Der Straubinger Tiergarten entstand 1937/38 im Stadtpark am Rande Straubings. Die erste Sammlung der Familie Aschenbrenner beinhaltete Fasane, Wasservögel, Pfaue, eine Nutriazucht, Füchse und Damwild. Der damalige Straubinger Oberbürgermeister Joseph Reiter war ein großer Tierfreund und trieb den Ausbau des Parks zum Tiergarten voran. Bereits im September 1938 waren drei Affen zu sehen. Freundschaftliche Beziehungen Reiters zu einem Hagenbeck-Mitarbeiter führten dazu, dass ihm der Hamburger Zoo 1940 drei junge Löwen für den Tiergarten Straubing schenkte. Während der Kriegswirren ließ sich der Dompteur Hans Lange mit seinen vier Löwen in Straubing nieder. Oberbürgermeister Reiter gewann ihn als ersten Direktor des Tiergartens, der ihn bis zu seinem Tod im Jahr 1955 leitete.

Das Jubiläumsjahr

  • Veranstaltungen

    Viele Veranstaltungen begleiten das Jubiläum. Kostenlos sind die beiden Musikabende Karneval der Tiere am 20. Juli und das Konzert der Räthousebänd am 21. Juli.
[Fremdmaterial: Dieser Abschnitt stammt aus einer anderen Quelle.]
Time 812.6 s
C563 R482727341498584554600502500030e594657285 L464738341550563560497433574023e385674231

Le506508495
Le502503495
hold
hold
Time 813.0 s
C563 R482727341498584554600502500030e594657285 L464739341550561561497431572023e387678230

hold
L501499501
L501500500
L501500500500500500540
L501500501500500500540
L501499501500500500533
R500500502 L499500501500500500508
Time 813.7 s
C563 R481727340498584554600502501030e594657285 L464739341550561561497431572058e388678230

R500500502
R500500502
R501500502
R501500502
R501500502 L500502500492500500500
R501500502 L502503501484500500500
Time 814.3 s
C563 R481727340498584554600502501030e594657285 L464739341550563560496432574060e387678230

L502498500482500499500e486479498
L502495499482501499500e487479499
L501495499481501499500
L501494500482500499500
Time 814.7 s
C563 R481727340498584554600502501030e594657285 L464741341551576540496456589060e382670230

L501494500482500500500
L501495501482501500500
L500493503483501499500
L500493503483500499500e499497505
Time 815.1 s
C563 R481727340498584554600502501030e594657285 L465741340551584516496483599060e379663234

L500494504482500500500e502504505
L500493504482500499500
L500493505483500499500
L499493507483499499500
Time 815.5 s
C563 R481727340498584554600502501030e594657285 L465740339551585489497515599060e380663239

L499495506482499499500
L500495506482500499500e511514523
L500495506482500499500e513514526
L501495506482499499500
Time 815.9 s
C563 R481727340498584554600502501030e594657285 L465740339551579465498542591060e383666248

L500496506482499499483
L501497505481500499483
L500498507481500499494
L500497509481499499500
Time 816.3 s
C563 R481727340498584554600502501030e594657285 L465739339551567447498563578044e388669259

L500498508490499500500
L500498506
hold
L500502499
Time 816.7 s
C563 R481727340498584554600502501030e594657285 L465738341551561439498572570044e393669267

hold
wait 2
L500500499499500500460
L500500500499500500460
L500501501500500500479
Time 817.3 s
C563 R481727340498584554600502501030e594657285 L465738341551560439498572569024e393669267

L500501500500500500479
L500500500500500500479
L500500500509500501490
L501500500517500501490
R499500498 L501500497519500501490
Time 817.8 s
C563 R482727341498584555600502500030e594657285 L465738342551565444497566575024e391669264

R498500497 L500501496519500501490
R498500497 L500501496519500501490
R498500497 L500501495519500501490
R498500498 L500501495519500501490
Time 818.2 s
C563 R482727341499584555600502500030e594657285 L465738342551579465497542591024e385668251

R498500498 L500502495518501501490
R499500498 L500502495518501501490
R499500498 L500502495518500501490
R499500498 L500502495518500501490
  • Kinder- und Familientag

    Am 22. Juli ist großer Kinder- und Familientag, am 9. September Zootag mit Blick hinter die Kulissen. Am 6. und 7. Oktober wird ein tierischer Hobbykünstler-, Handwerker- und Künstlermarkt veranstaltet.

  • Film

    Am 10. November wird im Kino der Film „Gesprengte Gitter – die Elefanten sind los“ gezeigt.

Nach Langes Tod war der Fortbestand des Tiergartens aus finanziellen Gründen unsicher. Man erwog sogar, die Tiere der Stadt Regensburg zu verkaufen, die damals einen Tierpark plante. Die Krise war aber nach zwei Jahren überwunden. 1957 trat Hans Schäfer die Nachfolge Langes an, ein langjähriger Mitarbeiter Professor Grzimeks im Frankfurter Zoo. Legendär waren seine Spaziergänge und Besuche im „Mooshäusl“ mit dem Schimpansen Jimmy, mit dem er sogar das Café Krönner besuchte. Diplom-Biologe Wolfgang Peter leitet den Betrieb seit 1996. Abenteuerspielplatz, jungsteinzeitliches Bauernhaus, Dannerhaus, Exotarium und diverse neue sowie renovierte Tiergehege sind nur einige der unter seiner Leitung verwirklichten Projekte.